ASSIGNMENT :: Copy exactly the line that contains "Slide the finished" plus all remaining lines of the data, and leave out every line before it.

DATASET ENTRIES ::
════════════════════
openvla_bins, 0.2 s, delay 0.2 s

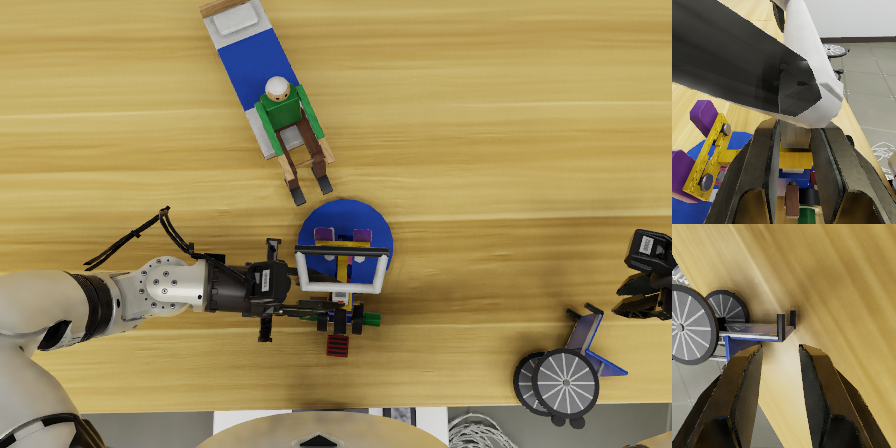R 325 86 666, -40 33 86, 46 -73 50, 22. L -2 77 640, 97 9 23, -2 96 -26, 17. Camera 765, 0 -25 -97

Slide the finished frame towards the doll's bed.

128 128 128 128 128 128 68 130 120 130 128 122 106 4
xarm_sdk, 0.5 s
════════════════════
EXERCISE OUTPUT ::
Slide the finished frame towards the doll's bed.

128 128 128 128 128 128 68 130 120 130 128 122 106 4
xarm_sdk, 0.5 s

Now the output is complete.